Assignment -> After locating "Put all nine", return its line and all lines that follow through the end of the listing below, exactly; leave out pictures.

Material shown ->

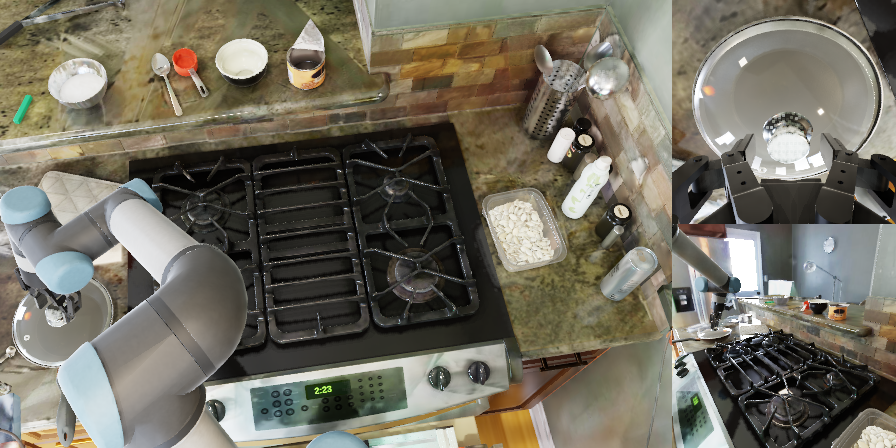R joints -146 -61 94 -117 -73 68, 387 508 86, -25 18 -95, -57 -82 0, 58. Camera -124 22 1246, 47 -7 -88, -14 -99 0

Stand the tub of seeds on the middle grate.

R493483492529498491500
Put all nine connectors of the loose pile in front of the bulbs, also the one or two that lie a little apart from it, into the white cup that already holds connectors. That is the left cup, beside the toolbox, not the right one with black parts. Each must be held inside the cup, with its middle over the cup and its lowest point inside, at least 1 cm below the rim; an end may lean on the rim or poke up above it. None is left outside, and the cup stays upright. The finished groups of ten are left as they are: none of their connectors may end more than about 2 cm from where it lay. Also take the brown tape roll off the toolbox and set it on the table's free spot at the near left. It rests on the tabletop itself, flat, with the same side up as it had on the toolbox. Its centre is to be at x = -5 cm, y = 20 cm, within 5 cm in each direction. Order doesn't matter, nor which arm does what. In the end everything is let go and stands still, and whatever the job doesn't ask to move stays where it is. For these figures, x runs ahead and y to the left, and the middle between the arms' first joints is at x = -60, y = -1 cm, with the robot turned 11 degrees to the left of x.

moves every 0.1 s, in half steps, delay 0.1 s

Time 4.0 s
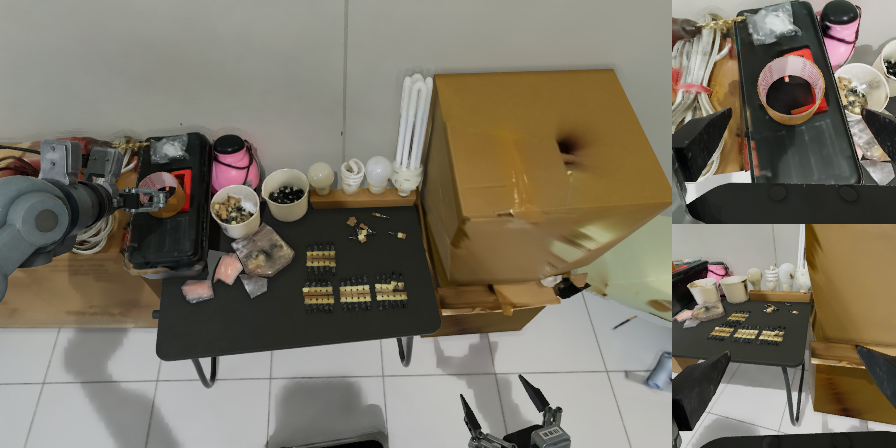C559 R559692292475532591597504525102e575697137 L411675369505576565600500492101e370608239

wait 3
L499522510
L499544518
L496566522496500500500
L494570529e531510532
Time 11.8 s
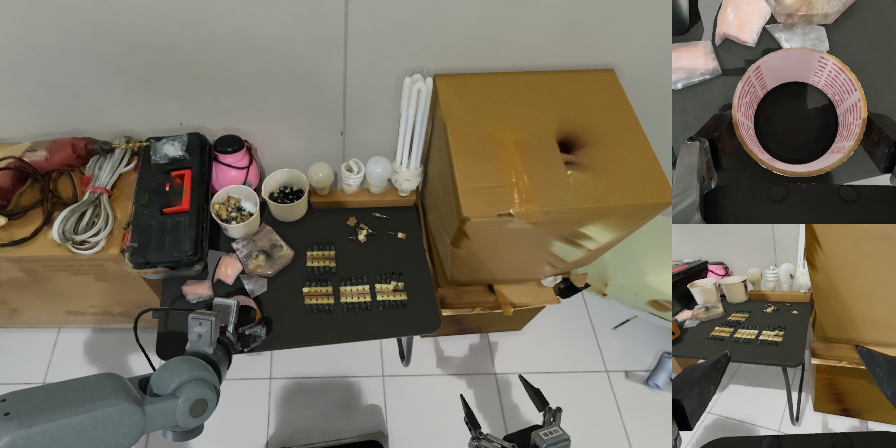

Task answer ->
Put all nine connectors of the loose pile in front of the bulbs, also the one or two that lie a little apart from it, into the white cup that already holds connectors. That is the left cup, beside the toolbox, not the right one with black parts. Each must be held inside the cup, with its middle over the cup and its lowest point inside, at least 1 cm below the rim; an end may lean on the rim or poke up above it. None is left outside, and the cup stays upright. The finished groups of ten are left as they are: none of their connectors may end more than about 2 cm from where it lay. Also take the brown tape roll off the toolbox and set it on the table's free spot at the near left. It rests on the tabletop itself, flat, with the same side up as it had on the toolbox. Its centre is to be at x = -5 cm, y = 20 cm, within 5 cm in each direction. Order doesn't matter, nor which arm does what. In the end everything is let go and stands still, and whatever the job doesn't ask to move stays where it is. For these figures, x runs ahead and y to the left, and the middle between the arms' first joints is at x = -60, y = -1 cm, with the robot turned 11 degrees to the left of x.

moves every 0.1 s, in half steps, delay 0.1 s

Time 4.0 s
C559 R559692292475532591597504525102e575697137 L411675369505576565600500492101e370608239

wait 3
L499522510
L499544518
L496566522496500500500
L494570529e531510532
Time 11.8 s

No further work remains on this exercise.